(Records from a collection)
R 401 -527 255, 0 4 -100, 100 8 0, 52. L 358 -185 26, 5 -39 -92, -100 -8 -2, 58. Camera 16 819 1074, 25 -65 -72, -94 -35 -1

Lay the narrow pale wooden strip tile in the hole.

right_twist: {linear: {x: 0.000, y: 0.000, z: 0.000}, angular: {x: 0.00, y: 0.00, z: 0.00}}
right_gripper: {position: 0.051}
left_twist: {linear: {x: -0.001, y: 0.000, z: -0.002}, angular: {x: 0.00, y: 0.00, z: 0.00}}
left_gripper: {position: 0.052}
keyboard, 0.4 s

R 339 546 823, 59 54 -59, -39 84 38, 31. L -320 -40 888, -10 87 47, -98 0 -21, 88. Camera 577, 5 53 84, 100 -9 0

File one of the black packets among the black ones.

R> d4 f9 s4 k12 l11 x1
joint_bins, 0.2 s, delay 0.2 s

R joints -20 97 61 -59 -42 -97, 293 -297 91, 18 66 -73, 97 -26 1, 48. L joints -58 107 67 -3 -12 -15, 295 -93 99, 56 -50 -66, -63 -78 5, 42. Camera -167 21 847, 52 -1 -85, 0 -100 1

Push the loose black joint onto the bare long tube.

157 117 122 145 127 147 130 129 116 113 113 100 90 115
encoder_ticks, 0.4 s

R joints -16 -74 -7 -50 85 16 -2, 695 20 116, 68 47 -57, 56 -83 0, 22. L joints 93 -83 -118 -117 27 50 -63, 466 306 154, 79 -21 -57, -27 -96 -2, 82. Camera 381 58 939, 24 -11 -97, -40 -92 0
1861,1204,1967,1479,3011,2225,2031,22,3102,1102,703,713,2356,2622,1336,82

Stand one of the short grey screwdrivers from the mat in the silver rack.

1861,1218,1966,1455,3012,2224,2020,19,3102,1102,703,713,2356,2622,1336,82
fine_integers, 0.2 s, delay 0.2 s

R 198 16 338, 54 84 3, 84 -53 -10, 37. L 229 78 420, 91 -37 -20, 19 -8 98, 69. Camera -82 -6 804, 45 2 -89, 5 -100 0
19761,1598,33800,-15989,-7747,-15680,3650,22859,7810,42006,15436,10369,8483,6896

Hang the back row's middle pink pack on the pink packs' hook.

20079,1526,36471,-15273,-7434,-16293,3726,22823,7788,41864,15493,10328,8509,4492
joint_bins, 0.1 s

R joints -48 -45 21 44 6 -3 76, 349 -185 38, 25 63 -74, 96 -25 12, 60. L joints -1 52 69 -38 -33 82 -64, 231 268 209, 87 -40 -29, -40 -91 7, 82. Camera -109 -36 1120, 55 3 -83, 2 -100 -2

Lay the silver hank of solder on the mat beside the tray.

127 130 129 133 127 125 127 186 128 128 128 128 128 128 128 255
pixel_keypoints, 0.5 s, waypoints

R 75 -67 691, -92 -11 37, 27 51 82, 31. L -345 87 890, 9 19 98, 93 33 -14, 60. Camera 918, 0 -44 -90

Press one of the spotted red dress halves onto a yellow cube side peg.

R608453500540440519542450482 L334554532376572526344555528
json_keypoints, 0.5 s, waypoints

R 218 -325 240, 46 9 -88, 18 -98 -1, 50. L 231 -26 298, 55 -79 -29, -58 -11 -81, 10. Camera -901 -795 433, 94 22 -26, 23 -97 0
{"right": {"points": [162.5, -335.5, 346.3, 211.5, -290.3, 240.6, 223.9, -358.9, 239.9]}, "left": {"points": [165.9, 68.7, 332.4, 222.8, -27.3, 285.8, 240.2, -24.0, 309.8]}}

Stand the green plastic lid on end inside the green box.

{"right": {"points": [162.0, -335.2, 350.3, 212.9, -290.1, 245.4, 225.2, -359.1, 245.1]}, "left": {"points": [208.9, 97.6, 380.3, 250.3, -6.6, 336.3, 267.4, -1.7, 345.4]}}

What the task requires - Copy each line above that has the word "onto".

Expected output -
Push the loose black joint onto the bare long tube.
Press one of the spotted red dress halves onto a yellow cube side peg.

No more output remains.